自分の丈にあったコミュニティを自分で作ろう

Web2.0に則った集合知よりも、これからは個別集合知の時代か? - ブログ執筆中にて書いたとおり、注目エントリを読むのを最近やめました。それは、注目エントリを毎日目を通していると疲れてしまうからだったんですが、理由があまり解ってなかったんです。昨日、だいぶ古い記事ですが、論拠となるエントリを見つけたので、紹介しつつ考察を続けます。

" アンテナとかRSSリーダーで把握できている範囲、そのなかの「一日にだいたい目を通している範囲」のことですね。実際にはそのほかの要素(ニュースサイトやリンク、検索など)でプラスアルファがあると思いますが、ともかく「目が届く範囲」というのはひとそれぞれにだいたい決まった範囲がある "
(中略)
このようにブログが膨張していくと、それぞれのユーザーのもっている可視領域が重なる部分がどんどん減っていきます。「30spd」のひとが10ほど新しく巡回先サイトを追加する場合、当然それらのサイトがほかのユーザーと重なる割合は減ってしまう、「30」に含まれる「話題を共有するサイト」が減ってしまうわけです。つまり同じコミュニティのなかにいても、共通する話題が見えにくくなっていきます。
さらに、あとから入ってきたひとほどコミュニティの空気を感じにくいわけで、新規参入者が増えるほど話題の密度は低下していきます。これをとりあえず「コミュニティ内の人口が増えると空気が薄くなる」の法則とでも呼んでおきましょう。

「ブログの寿命が尽きそうだ……」と思ったら - シナトラ千代子


「コミュニティ内の人口が増えると空気が薄くなる」の法則は本当に多くのところで目にします。例えばmixi疲れも、mixiを利用する人が増え、マイミクが増えたあたりから叫ばれだした現象です。

はてなブックマークが成功した理由のひとつに、「そのトップページを見ればとりあえずネットのトレンドがわかる」というものがあると思いますが、これもそのあたりの事情(「結局今はなにが流行ってんの?」)と結びついているのではないでしょうか。

皮肉なことに、そのはてなブックマークを牽引したブックマーカーのコミュニティは「コミュニティ内の人口が増えると空気が薄くなる」の法則通り、かつてのような空気は共有していませんし、またこれから空気はさらに薄くなっていくことでしょう。

「ブログの寿命が尽きそうだ……」と思ったら - シナトラ千代子

コミュニティが広がっていけば行くほど空気は薄まっていき、コミュニティ独特の雰囲気というものは感じられなくなっていく。
それに対処する方法として、コミュニティの中にまたコミュニティを作っていくという方法が提案されている。が、これも有効な解決法ではなかったわけです。
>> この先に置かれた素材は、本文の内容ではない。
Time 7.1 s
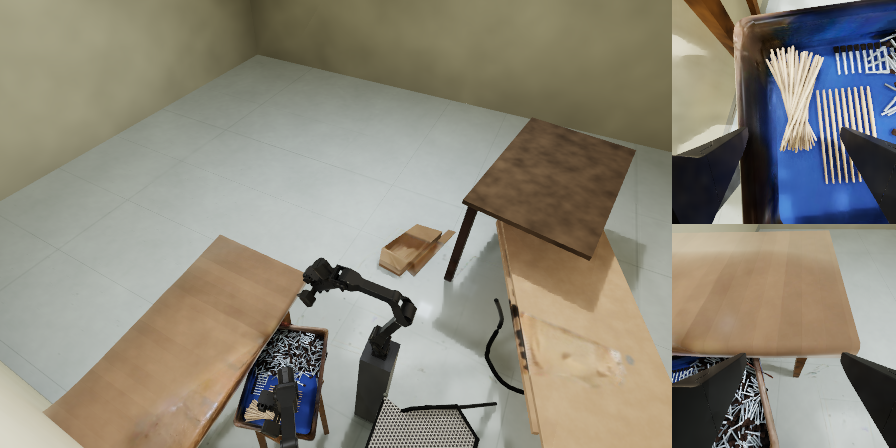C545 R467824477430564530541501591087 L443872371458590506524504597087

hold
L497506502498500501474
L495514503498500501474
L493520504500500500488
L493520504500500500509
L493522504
" コミュニティ内コミュニティが増えると可視領域に占める「話題を共有するサイト」の割合がさらに減るわけで、全体から見れば空気の希薄化を加速しかねません。さらにはコミュニティ内コミュニティの流行はその人口の増加をもたらし、結局はここにも「コミュニティ内の人口が増えると空気が薄くなる」の法則が適用されてしまう運命にあります。 "

" 流行りの話題を追いかけるのは、一種の病のようなものです。しかしそれはコミュニティを形成する上では不可避の中毒症状ですから、「流行りを追いかけない」よりも根本的な解決方法としては「コミュニティから抜ける」という手段しかありません。 "
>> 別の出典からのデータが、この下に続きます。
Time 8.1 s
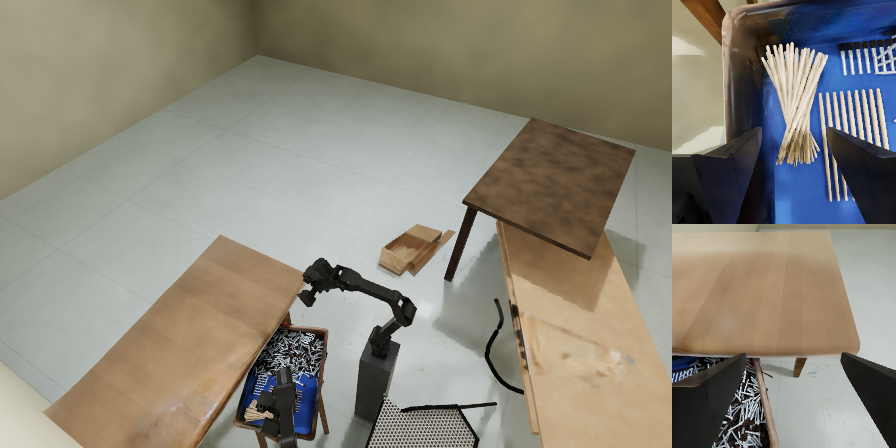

「ブログの寿命が尽きそうだ……」と思ったら - シナトラ千代子

結局、コミュニティ内に人が集中すれば、そのコミュニティの雰囲気はぶち壊される。かといって、流行を追わなければ、コミュニティ内に人が集中することはないが、それ以前にコミュニティの瓦解を招く。


これを逆説的に考えれば、コミュニティの雰囲気を保つためには、流行を追いつつも、コミュニティに人が増えないことが条件だとこのエントリでは述べています。そんなコミュニティが存在すれば良いというわけです。


実はその条件を満たすコミュニティは2種類存在します。

一つは仲間内のコミュニティ。外からの来訪者を拒絶し、身内のみで会話する。新しい話題が見つかったら、それを肴にネタにする。


もう一つは、自分しか見ることが出来ないの自分だけのコミュニティ。その最たるものこそTwitterです。Twitterでは自分の見る範囲を自分の意思で制御できます。他人がいくらfollowしても、自分がfollowしなければ見る範囲が広まることがない。
見ることが出来る範囲を自分で制御できるなら、コミュニティの規模が大きく変化することはなく、コミュニティの雰囲気は保たれるということになります。たとえ変化しtあとしても、個別に見える範囲が設定されているので、変化してしまった部分だけ切ればいい。このようにすることで自分が納得する自分だけのコミュニティというのが形成されることになります。


余談だが、今までの考察を踏まえるとhttp://d.hatena.ne.jp/maname/20071210というのは設問が間違っていることになる。自分の納得する雰囲気を作ることが出来るコミュニケーションサービスがTwitterなのだから、雰囲気はこうだ!と書けるわけがない。この設問の答えには目を通してないが、おそらくこの設問に答えている多くの人は「Twitterの雰囲気はこういう傾向になりやすい」、または「私が形成したTwitterの雰囲気はこうだ!」という回答しか寄せてないと思われる。



さて、これをはてブにも適用してみましょう。注目エントリを追うと「コミュニティ内の人口が増えると空気が薄くなる」の法則が適用されてしまいますので、お気に入りやニュースサイト巡回するのがよろしい。自分の見る範囲を自分で設定すれば、この法則が適用されることは無いのです。Twitterと一緒ですね。


Twitterでも、はてブのお気に入りでも押さえておかなければならない2つのポイントがあります。

  • 自分で見える範囲を設定すること
  • 最良の雰囲気を見つけるためには見える範囲を狭めることも必要なこと

これさえ抑えておけば、自分にとって最良の雰囲気を持つコミュニティを形成できます。楽しいネットライフができると良いですね。